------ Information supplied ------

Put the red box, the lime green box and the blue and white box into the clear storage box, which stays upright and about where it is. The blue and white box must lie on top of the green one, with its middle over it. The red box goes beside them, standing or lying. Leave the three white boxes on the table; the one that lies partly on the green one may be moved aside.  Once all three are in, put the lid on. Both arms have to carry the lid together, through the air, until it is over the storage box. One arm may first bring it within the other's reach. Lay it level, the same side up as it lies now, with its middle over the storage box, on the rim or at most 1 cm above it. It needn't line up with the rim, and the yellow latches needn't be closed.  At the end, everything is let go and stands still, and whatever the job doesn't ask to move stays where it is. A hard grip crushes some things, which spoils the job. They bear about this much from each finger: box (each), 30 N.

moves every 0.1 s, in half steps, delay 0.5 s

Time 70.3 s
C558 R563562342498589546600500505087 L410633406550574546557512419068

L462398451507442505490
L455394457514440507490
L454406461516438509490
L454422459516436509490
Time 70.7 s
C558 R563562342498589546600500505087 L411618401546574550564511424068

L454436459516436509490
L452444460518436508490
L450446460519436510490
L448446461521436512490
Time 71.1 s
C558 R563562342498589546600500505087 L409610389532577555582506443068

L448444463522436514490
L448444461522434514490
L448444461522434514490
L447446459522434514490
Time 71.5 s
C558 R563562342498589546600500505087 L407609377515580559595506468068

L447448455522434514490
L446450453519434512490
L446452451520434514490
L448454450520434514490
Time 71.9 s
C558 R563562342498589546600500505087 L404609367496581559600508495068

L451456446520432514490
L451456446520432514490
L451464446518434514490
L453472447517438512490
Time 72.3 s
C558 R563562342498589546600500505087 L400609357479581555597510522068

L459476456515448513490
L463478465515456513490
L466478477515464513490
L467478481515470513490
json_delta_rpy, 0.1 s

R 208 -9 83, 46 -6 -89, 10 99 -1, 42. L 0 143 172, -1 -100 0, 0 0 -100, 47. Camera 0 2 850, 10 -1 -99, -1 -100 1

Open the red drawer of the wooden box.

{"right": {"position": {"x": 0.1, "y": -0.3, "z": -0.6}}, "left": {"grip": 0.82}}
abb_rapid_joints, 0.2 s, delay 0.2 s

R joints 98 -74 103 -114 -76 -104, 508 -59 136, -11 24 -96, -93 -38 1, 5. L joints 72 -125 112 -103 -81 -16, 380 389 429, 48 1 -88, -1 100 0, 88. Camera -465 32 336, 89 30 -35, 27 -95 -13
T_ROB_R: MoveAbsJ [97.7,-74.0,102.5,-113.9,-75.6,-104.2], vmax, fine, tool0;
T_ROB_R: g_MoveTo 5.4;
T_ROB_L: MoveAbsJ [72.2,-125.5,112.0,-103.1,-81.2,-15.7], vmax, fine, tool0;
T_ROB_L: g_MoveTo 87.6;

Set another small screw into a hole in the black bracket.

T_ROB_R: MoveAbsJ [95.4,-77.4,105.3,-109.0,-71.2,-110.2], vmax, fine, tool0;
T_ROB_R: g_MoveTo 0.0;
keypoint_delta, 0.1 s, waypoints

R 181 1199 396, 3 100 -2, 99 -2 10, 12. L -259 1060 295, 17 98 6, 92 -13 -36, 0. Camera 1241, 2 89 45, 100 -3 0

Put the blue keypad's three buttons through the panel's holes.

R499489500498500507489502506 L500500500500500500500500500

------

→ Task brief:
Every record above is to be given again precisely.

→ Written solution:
Put the red box, the lime green box and the blue and white box into the clear storage box, which stays upright and about where it is. The blue and white box must lie on top of the green one, with its middle over it. The red box goes beside them, standing or lying. Leave the three white boxes on the table; the one that lies partly on the green one may be moved aside.  Once all three are in, put the lid on. Both arms have to carry the lid together, through the air, until it is over the storage box. One arm may first bring it within the other's reach. Lay it level, the same side up as it lies now, with its middle over the storage box, on the rim or at most 1 cm above it. It needn't line up with the rim, and the yellow latches needn't be closed.  At the end, everything is let go and stands still, and whatever the job doesn't ask to move stays where it is. A hard grip crushes some things, which spoils the job. They bear about this much from each finger: box (each), 30 N.

moves every 0.1 s, in half steps, delay 0.5 s

Time 70.3 s
C558 R563562342498589546600500505087 L410633406550574546557512419068

L462398451507442505490
L455394457514440507490
L454406461516438509490
L454422459516436509490
Time 70.7 s
C558 R563562342498589546600500505087 L411618401546574550564511424068

L454436459516436509490
L452444460518436508490
L450446460519436510490
L448446461521436512490
Time 71.1 s
C558 R563562342498589546600500505087 L409610389532577555582506443068

L448444463522436514490
L448444461522434514490
L448444461522434514490
L447446459522434514490
Time 71.5 s
C558 R563562342498589546600500505087 L407609377515580559595506468068

L447448455522434514490
L446450453519434512490
L446452451520434514490
L448454450520434514490
Time 71.9 s
C558 R563562342498589546600500505087 L404609367496581559600508495068

L451456446520432514490
L451456446520432514490
L451464446518434514490
L453472447517438512490
Time 72.3 s
C558 R563562342498589546600500505087 L400609357479581555597510522068

L459476456515448513490
L463478465515456513490
L466478477515464513490
L467478481515470513490
json_delta_rpy, 0.1 s

R 208 -9 83, 46 -6 -89, 10 99 -1, 42. L 0 143 172, -1 -100 0, 0 0 -100, 47. Camera 0 2 850, 10 -1 -99, -1 -100 1

Open the red drawer of the wooden box.

{"right": {"position": {"x": 0.1, "y": -0.3, "z": -0.6}}, "left": {"grip": 0.82}}
abb_rapid_joints, 0.2 s, delay 0.2 s

R joints 98 -74 103 -114 -76 -104, 508 -59 136, -11 24 -96, -93 -38 1, 5. L joints 72 -125 112 -103 -81 -16, 380 389 429, 48 1 -88, -1 100 0, 88. Camera -465 32 336, 89 30 -35, 27 -95 -13
T_ROB_R: MoveAbsJ [97.7,-74.0,102.5,-113.9,-75.6,-104.2], vmax, fine, tool0;
T_ROB_R: g_MoveTo 5.4;
T_ROB_L: MoveAbsJ [72.2,-125.5,112.0,-103.1,-81.2,-15.7], vmax, fine, tool0;
T_ROB_L: g_MoveTo 87.6;

Set another small screw into a hole in the black bracket.

T_ROB_R: MoveAbsJ [95.4,-77.4,105.3,-109.0,-71.2,-110.2], vmax, fine, tool0;
T_ROB_R: g_MoveTo 0.0;
keypoint_delta, 0.1 s, waypoints

R 181 1199 396, 3 100 -2, 99 -2 10, 12. L -259 1060 295, 17 98 6, 92 -13 -36, 0. Camera 1241, 2 89 45, 100 -3 0

Put the blue keypad's three buttons through the panel's holes.

R499489500498500507489502506 L500500500500500500500500500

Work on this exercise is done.